Bayern wycisnął Tottenham jak cytrynę. Szczegóły transferu Tela
Mathys Tel jest już piłkarzem Tottenhamu. Okazuje się, że Anglicy musieli pójść na spore ustępstwa, aby ściągnąć Francuza.
W trakcie zimowego okienka stało się jasne, że Mathys Tel zamierza odejść z Bayernu Monachium. Najbardziej konkretny w negocjacjach z "Die Roten" był Tottenham, ale sam piłkarz niechętnie zapatrywał się na taką przeprowadzkę.
Sytuacja zmieniła się dopiero podczas Deadline Day. Finalnie Francuz został wypożyczony do "Spurs", o czym pisaliśmy już TUTAJ. Teraz zaś przedstawiono szczegóły tego zawirowanego transferu.
Sky Germany podało, że Tottenham będzie opłacał pełne wynagrodzenie napastnika. Daje to kwotę około dwóch milionów euro brutto.
Londyńczycy musieli też zapłacić Bayernowi. Kwota za wypożyczenie sięgnęła 10 milionów euro.

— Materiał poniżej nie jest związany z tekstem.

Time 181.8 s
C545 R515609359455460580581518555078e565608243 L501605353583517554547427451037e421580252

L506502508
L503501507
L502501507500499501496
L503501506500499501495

Ponadto potwierdzono, że w umowie znalazła się klauzula wykupu Tela. Wynosi ona 55 milionów euro, ale może urosnąć do 60 mln, jeśli doliczymy bonusy.
Co ważne, ostateczną decyzję podejmie nie Tottenham, ale sam piłkarz. "Spurs" nie będą mogli wykupić 19-latka, jeśli ten nie wyrazi na to zgody.
W tym sezonie młody piłkarz tylko 14 razy wybiegł na boisko. Gola nie strzelił, zanotował natomiast jedną asystę.